Strength training is the single most impactful change you can make for body composition at this age. It directly counteracts the muscle loss that drives metabolic slowdown, and it helps shift the ratio of muscle to fat even when your total weight doesn’t change much. Two to three sessions per week using resistance bands, dumbbells, or body weight exercises is enough to make a measurable difference within a few months. Walking, swimming, and other aerobic activity support heart health and calorie balance, but they don’t rebuild lost muscle the way resistance work does.

Protein intake also becomes more important after 50 because your body gets less efficient at using dietary protein to maintain muscle. Spreading protein across all three meals, rather than loading it into dinner alone, helps your muscles access a steady supply throughout the day.
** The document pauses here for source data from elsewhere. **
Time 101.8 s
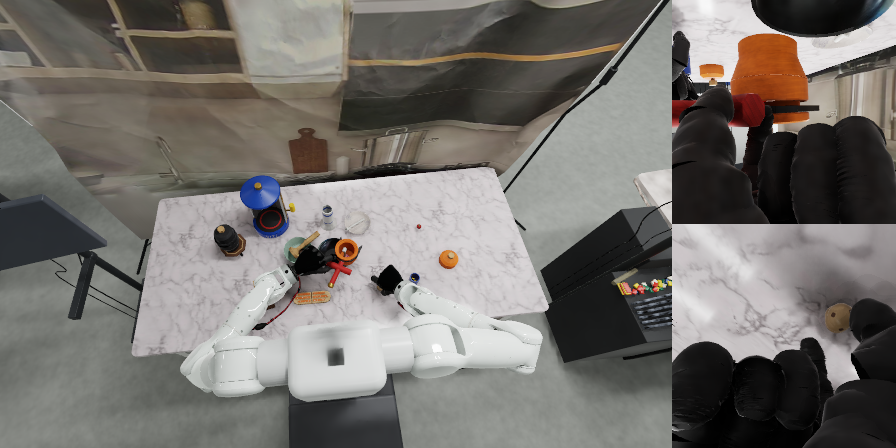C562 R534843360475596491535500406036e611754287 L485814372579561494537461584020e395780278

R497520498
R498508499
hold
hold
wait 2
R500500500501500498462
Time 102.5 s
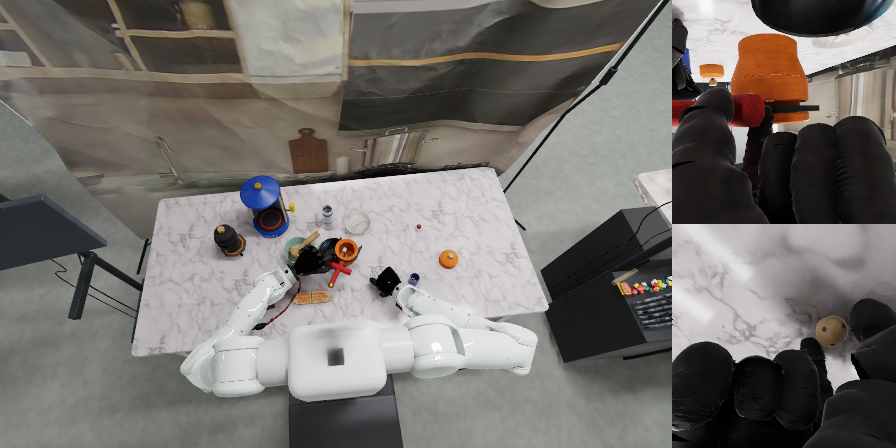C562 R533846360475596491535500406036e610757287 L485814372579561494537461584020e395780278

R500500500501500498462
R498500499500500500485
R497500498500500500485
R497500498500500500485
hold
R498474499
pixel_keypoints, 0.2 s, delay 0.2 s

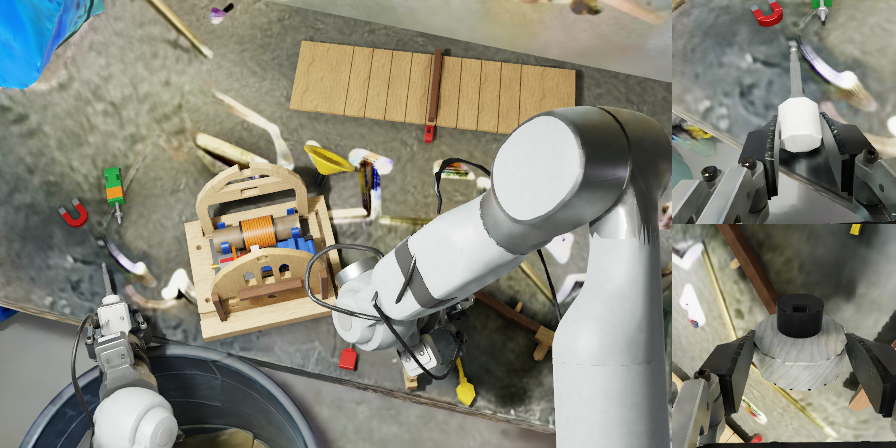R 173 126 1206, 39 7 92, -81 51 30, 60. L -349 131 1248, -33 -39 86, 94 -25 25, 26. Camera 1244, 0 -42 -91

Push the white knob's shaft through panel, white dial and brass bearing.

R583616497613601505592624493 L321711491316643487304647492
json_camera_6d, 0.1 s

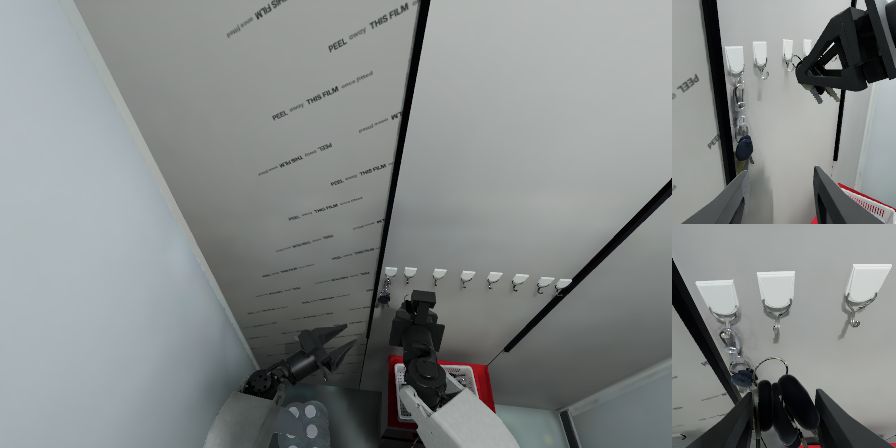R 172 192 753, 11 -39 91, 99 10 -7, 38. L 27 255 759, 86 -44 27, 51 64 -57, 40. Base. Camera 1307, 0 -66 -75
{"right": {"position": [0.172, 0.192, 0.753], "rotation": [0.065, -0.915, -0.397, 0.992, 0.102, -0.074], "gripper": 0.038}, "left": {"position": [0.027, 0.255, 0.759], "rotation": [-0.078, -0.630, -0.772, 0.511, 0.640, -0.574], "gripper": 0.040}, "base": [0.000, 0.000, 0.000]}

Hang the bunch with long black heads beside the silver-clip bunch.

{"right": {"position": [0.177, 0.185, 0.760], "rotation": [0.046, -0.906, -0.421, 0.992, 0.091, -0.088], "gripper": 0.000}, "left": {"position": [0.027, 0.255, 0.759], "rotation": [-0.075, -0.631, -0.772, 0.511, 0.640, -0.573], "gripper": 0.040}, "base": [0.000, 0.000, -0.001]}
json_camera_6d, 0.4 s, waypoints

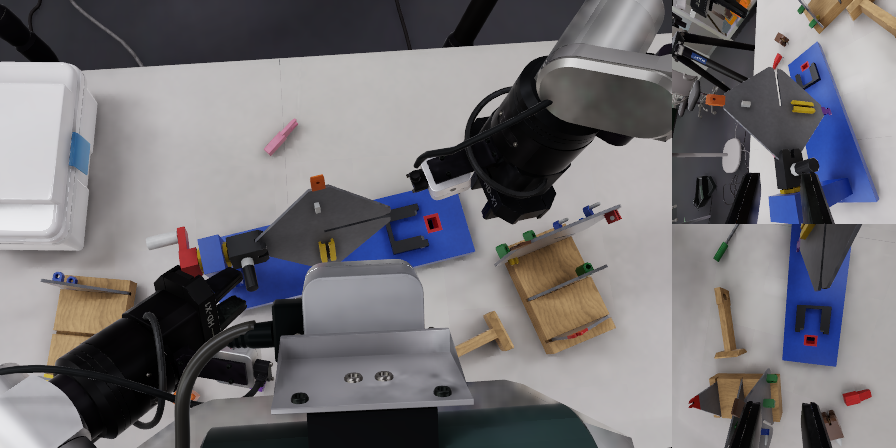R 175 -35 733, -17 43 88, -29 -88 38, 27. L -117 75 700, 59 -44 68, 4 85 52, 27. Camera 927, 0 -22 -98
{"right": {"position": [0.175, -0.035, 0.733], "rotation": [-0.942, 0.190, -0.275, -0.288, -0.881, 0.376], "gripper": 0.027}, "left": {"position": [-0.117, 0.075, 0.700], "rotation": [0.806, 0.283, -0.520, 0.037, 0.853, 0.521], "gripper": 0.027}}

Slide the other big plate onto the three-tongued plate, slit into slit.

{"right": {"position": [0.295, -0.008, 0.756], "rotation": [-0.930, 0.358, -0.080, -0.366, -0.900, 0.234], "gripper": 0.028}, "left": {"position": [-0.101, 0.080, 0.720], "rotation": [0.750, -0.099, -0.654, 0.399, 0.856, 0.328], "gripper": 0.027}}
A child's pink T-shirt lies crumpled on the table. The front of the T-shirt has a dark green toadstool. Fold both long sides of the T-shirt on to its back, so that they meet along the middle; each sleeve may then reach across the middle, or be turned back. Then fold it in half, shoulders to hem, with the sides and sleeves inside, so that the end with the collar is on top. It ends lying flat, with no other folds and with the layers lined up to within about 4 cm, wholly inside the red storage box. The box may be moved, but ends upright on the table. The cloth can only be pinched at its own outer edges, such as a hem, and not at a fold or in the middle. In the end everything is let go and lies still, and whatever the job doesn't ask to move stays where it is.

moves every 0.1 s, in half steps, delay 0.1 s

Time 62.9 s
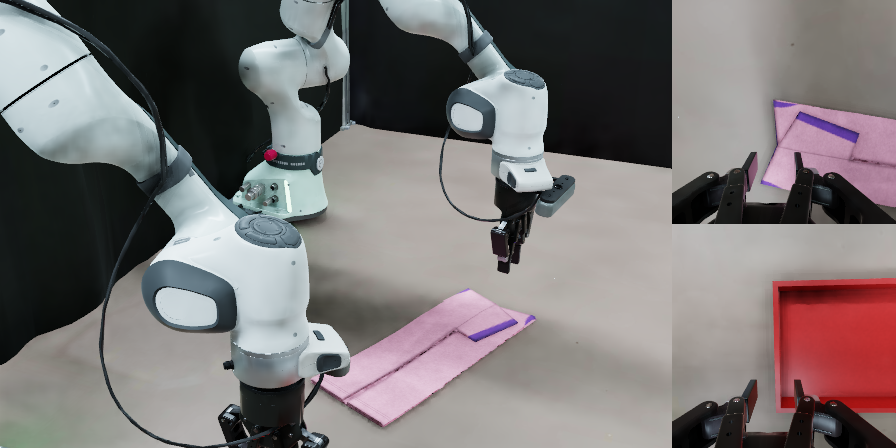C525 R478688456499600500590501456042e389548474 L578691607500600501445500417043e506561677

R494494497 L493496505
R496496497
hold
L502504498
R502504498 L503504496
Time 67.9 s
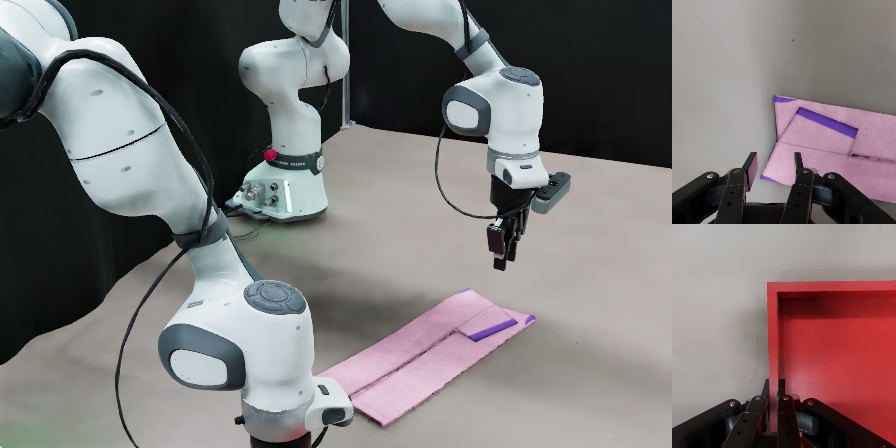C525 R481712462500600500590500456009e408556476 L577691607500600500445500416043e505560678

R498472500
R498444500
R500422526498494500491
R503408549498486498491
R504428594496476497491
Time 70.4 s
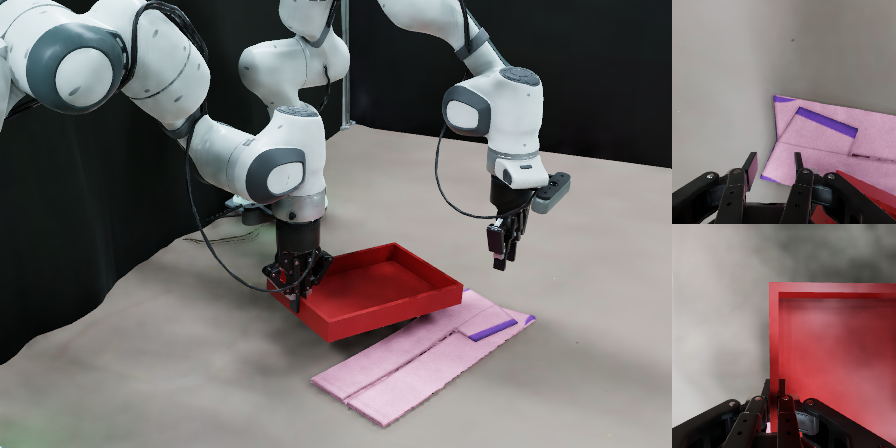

Good sources include eggs, Greek yogurt, fish, poultry, beans, and tofu.

Calorie needs drop by roughly 200 calories per day compared to your 30s and 40s, mostly because of the muscle loss described above. Crash dieting is counterproductive at this age because it accelerates muscle loss, which further lowers your metabolism and makes it harder to maintain any weight you do lose. Slow, steady changes of half a pound to one pound per week preserve muscle far better than dramatic calorie cuts.

Putting the Numbers in Perspective

The “ideal” weight for a 55-year-old woman isn’t a single number. It’s a range shaped by your height, your frame size, your muscle mass, and where your body stores fat. A BMI between 18.5 and 24.9 is the standard healthy range, a waist under 35 inches signals lower metabolic risk, and maintaining muscle through strength training keeps your metabolism working in your favor. If you’re within those guardrails and feel strong, energetic, and functional in daily life, you’re likely in a good place regardless of what the scale reads.